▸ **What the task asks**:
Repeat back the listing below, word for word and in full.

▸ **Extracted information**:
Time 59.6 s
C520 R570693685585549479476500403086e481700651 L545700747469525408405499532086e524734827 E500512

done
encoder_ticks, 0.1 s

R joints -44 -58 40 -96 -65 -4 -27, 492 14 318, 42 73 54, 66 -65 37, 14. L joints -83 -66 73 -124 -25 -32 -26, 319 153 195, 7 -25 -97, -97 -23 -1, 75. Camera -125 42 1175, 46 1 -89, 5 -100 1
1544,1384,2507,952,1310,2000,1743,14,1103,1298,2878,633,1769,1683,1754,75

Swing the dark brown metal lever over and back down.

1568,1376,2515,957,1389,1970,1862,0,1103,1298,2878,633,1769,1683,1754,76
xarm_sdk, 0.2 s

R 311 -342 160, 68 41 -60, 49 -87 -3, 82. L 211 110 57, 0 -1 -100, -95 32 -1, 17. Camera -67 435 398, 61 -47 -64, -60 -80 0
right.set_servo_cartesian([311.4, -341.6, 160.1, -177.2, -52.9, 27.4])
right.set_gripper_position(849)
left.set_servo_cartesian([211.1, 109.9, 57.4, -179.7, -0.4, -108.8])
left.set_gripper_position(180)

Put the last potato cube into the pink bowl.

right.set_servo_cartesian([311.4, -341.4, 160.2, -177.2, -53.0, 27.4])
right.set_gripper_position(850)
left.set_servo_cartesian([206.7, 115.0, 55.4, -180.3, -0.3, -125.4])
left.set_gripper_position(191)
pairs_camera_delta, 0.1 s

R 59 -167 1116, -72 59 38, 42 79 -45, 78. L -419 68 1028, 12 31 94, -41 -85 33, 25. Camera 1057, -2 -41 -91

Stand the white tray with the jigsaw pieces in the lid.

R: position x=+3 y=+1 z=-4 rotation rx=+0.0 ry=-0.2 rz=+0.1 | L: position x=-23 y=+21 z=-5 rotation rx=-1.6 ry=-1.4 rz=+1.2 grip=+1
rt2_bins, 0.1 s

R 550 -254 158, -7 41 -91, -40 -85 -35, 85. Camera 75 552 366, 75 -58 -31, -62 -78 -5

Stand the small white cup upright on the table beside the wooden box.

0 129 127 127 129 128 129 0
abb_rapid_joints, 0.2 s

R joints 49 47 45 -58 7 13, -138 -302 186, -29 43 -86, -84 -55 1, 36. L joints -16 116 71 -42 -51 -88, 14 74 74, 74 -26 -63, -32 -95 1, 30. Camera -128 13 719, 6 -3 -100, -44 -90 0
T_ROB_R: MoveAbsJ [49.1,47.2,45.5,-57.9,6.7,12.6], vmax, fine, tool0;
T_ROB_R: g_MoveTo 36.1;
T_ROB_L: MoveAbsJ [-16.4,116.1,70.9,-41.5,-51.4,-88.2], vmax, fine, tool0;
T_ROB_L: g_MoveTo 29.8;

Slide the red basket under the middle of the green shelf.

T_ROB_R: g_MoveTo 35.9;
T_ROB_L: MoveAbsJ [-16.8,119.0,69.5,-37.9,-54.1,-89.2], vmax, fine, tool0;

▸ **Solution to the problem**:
Time 59.6 s
C520 R570693685585549479476500403086e481700651 L545700747469525408405499532086e524734827 E500512

done
encoder_ticks, 0.1 s

R joints -44 -58 40 -96 -65 -4 -27, 492 14 318, 42 73 54, 66 -65 37, 14. L joints -83 -66 73 -124 -25 -32 -26, 319 153 195, 7 -25 -97, -97 -23 -1, 75. Camera -125 42 1175, 46 1 -89, 5 -100 1
1544,1384,2507,952,1310,2000,1743,14,1103,1298,2878,633,1769,1683,1754,75

Swing the dark brown metal lever over and back down.

1568,1376,2515,957,1389,1970,1862,0,1103,1298,2878,633,1769,1683,1754,76
xarm_sdk, 0.2 s

R 311 -342 160, 68 41 -60, 49 -87 -3, 82. L 211 110 57, 0 -1 -100, -95 32 -1, 17. Camera -67 435 398, 61 -47 -64, -60 -80 0
right.set_servo_cartesian([311.4, -341.6, 160.1, -177.2, -52.9, 27.4])
right.set_gripper_position(849)
left.set_servo_cartesian([211.1, 109.9, 57.4, -179.7, -0.4, -108.8])
left.set_gripper_position(180)

Put the last potato cube into the pink bowl.

right.set_servo_cartesian([311.4, -341.4, 160.2, -177.2, -53.0, 27.4])
right.set_gripper_position(850)
left.set_servo_cartesian([206.7, 115.0, 55.4, -180.3, -0.3, -125.4])
left.set_gripper_position(191)
pairs_camera_delta, 0.1 s

R 59 -167 1116, -72 59 38, 42 79 -45, 78. L -419 68 1028, 12 31 94, -41 -85 33, 25. Camera 1057, -2 -41 -91

Stand the white tray with the jigsaw pieces in the lid.

R: position x=+3 y=+1 z=-4 rotation rx=+0.0 ry=-0.2 rz=+0.1 | L: position x=-23 y=+21 z=-5 rotation rx=-1.6 ry=-1.4 rz=+1.2 grip=+1
rt2_bins, 0.1 s

R 550 -254 158, -7 41 -91, -40 -85 -35, 85. Camera 75 552 366, 75 -58 -31, -62 -78 -5

Stand the small white cup upright on the table beside the wooden box.

0 129 127 127 129 128 129 0
abb_rapid_joints, 0.2 s

R joints 49 47 45 -58 7 13, -138 -302 186, -29 43 -86, -84 -55 1, 36. L joints -16 116 71 -42 -51 -88, 14 74 74, 74 -26 -63, -32 -95 1, 30. Camera -128 13 719, 6 -3 -100, -44 -90 0
T_ROB_R: MoveAbsJ [49.1,47.2,45.5,-57.9,6.7,12.6], vmax, fine, tool0;
T_ROB_R: g_MoveTo 36.1;
T_ROB_L: MoveAbsJ [-16.4,116.1,70.9,-41.5,-51.4,-88.2], vmax, fine, tool0;
T_ROB_L: g_MoveTo 29.8;

Slide the red basket under the middle of the green shelf.

T_ROB_R: g_MoveTo 35.9;
T_ROB_L: MoveAbsJ [-16.8,119.0,69.5,-37.9,-54.1,-89.2], vmax, fine, tool0;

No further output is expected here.